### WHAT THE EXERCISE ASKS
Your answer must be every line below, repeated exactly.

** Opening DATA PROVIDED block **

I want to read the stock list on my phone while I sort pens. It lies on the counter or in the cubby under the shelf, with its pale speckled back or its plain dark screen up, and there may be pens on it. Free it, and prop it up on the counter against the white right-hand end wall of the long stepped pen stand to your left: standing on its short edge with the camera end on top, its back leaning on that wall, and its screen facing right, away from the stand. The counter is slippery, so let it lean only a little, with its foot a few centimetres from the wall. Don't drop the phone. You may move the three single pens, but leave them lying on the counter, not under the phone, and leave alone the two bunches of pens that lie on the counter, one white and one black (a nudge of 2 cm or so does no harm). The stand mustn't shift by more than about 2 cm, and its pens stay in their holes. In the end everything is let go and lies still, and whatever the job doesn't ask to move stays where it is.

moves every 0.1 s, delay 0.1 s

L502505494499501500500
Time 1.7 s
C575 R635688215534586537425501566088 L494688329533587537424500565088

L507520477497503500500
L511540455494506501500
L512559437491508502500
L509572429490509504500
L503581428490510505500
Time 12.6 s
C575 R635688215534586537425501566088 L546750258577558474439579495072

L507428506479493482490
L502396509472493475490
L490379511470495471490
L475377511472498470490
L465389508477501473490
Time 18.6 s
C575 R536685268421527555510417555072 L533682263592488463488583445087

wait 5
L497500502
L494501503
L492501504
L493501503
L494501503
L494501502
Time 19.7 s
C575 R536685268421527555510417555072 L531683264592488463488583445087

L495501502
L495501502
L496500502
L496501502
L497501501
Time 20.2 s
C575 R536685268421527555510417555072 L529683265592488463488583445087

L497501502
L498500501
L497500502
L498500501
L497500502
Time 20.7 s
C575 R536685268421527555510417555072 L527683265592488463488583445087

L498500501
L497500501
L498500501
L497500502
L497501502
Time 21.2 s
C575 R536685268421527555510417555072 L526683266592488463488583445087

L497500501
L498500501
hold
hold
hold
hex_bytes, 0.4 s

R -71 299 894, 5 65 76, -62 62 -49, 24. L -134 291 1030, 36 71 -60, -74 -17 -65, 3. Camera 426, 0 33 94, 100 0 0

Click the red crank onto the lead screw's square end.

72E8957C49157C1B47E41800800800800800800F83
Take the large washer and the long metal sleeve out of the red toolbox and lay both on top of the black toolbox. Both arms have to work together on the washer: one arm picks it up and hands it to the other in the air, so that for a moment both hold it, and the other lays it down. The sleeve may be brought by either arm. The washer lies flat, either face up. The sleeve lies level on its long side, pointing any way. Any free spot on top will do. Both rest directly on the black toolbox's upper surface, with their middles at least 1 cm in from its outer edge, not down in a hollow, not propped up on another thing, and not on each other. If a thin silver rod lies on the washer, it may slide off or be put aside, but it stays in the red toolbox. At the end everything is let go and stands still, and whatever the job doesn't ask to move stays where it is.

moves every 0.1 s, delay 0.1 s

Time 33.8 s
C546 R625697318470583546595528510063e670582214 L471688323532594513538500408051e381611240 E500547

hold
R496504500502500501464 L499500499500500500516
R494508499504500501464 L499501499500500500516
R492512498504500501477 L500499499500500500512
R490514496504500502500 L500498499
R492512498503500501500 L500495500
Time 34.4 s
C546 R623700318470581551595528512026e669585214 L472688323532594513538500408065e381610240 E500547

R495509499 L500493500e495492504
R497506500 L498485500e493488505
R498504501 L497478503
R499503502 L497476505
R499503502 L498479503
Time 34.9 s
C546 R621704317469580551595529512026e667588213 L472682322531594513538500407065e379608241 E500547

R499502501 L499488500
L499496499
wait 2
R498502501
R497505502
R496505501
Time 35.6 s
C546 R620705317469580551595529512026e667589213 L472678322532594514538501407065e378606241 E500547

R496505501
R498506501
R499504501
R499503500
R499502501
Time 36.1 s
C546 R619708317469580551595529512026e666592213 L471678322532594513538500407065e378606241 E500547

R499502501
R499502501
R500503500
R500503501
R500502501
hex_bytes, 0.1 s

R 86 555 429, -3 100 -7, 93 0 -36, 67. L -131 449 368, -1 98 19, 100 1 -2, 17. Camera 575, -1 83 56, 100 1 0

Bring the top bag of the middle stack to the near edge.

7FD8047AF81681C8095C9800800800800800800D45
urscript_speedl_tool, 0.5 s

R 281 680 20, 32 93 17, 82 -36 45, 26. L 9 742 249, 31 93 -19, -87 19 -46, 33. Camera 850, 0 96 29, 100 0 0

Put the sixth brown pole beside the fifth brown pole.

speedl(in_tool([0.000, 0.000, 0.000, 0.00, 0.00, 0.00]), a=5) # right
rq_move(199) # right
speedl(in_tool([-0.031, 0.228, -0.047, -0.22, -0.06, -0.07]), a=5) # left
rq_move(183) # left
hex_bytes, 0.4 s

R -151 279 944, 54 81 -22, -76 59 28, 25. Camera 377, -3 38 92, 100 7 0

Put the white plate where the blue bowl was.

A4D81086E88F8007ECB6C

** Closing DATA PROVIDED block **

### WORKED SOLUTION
I want to read the stock list on my phone while I sort pens. It lies on the counter or in the cubby under the shelf, with its pale speckled back or its plain dark screen up, and there may be pens on it. Free it, and prop it up on the counter against the white right-hand end wall of the long stepped pen stand to your left: standing on its short edge with the camera end on top, its back leaning on that wall, and its screen facing right, away from the stand. The counter is slippery, so let it lean only a little, with its foot a few centimetres from the wall. Don't drop the phone. You may move the three single pens, but leave them lying on the counter, not under the phone, and leave alone the two bunches of pens that lie on the counter, one white and one black (a nudge of 2 cm or so does no harm). The stand mustn't shift by more than about 2 cm, and its pens stay in their holes. In the end everything is let go and lies still, and whatever the job doesn't ask to move stays where it is.

moves every 0.1 s, delay 0.1 s

L502505494499501500500
Time 1.7 s
C575 R635688215534586537425501566088 L494688329533587537424500565088

L507520477497503500500
L511540455494506501500
L512559437491508502500
L509572429490509504500
L503581428490510505500
Time 12.6 s
C575 R635688215534586537425501566088 L546750258577558474439579495072

L507428506479493482490
L502396509472493475490
L490379511470495471490
L475377511472498470490
L465389508477501473490
Time 18.6 s
C575 R536685268421527555510417555072 L533682263592488463488583445087

wait 5
L497500502
L494501503
L492501504
L493501503
L494501503
L494501502
Time 19.7 s
C575 R536685268421527555510417555072 L531683264592488463488583445087

L495501502
L495501502
L496500502
L496501502
L497501501
Time 20.2 s
C575 R536685268421527555510417555072 L529683265592488463488583445087

L497501502
L498500501
L497500502
L498500501
L497500502
Time 20.7 s
C575 R536685268421527555510417555072 L527683265592488463488583445087

L498500501
L497500501
L498500501
L497500502
L497501502
Time 21.2 s
C575 R536685268421527555510417555072 L526683266592488463488583445087

L497500501
L498500501
hold
hold
hold
hex_bytes, 0.4 s

R -71 299 894, 5 65 76, -62 62 -49, 24. L -134 291 1030, 36 71 -60, -74 -17 -65, 3. Camera 426, 0 33 94, 100 0 0

Click the red crank onto the lead screw's square end.

72E8957C49157C1B47E41800800800800800800F83
Take the large washer and the long metal sleeve out of the red toolbox and lay both on top of the black toolbox. Both arms have to work together on the washer: one arm picks it up and hands it to the other in the air, so that for a moment both hold it, and the other lays it down. The sleeve may be brought by either arm. The washer lies flat, either face up. The sleeve lies level on its long side, pointing any way. Any free spot on top will do. Both rest directly on the black toolbox's upper surface, with their middles at least 1 cm in from its outer edge, not down in a hollow, not propped up on another thing, and not on each other. If a thin silver rod lies on the washer, it may slide off or be put aside, but it stays in the red toolbox. At the end everything is let go and stands still, and whatever the job doesn't ask to move stays where it is.

moves every 0.1 s, delay 0.1 s

Time 33.8 s
C546 R625697318470583546595528510063e670582214 L471688323532594513538500408051e381611240 E500547

hold
R496504500502500501464 L499500499500500500516
R494508499504500501464 L499501499500500500516
R492512498504500501477 L500499499500500500512
R490514496504500502500 L500498499
R492512498503500501500 L500495500
Time 34.4 s
C546 R623700318470581551595528512026e669585214 L472688323532594513538500408065e381610240 E500547

R495509499 L500493500e495492504
R497506500 L498485500e493488505
R498504501 L497478503
R499503502 L497476505
R499503502 L498479503
Time 34.9 s
C546 R621704317469580551595529512026e667588213 L472682322531594513538500407065e379608241 E500547

R499502501 L499488500
L499496499
wait 2
R498502501
R497505502
R496505501
Time 35.6 s
C546 R620705317469580551595529512026e667589213 L472678322532594514538501407065e378606241 E500547

R496505501
R498506501
R499504501
R499503500
R499502501
Time 36.1 s
C546 R619708317469580551595529512026e666592213 L471678322532594513538500407065e378606241 E500547

R499502501
R499502501
R500503500
R500503501
R500502501
hex_bytes, 0.1 s

R 86 555 429, -3 100 -7, 93 0 -36, 67. L -131 449 368, -1 98 19, 100 1 -2, 17. Camera 575, -1 83 56, 100 1 0

Bring the top bag of the middle stack to the near edge.

7FD8047AF81681C8095C9800800800800800800D45
urscript_speedl_tool, 0.5 s

R 281 680 20, 32 93 17, 82 -36 45, 26. L 9 742 249, 31 93 -19, -87 19 -46, 33. Camera 850, 0 96 29, 100 0 0

Put the sixth brown pole beside the fifth brown pole.

speedl(in_tool([0.000, 0.000, 0.000, 0.00, 0.00, 0.00]), a=5) # right
rq_move(199) # right
speedl(in_tool([-0.031, 0.228, -0.047, -0.22, -0.06, -0.07]), a=5) # left
rq_move(183) # left
hex_bytes, 0.4 s

R -151 279 944, 54 81 -22, -76 59 28, 25. Camera 377, -3 38 92, 100 7 0

Put the white plate where the blue bowl was.

A4D81086E88F8007ECB6C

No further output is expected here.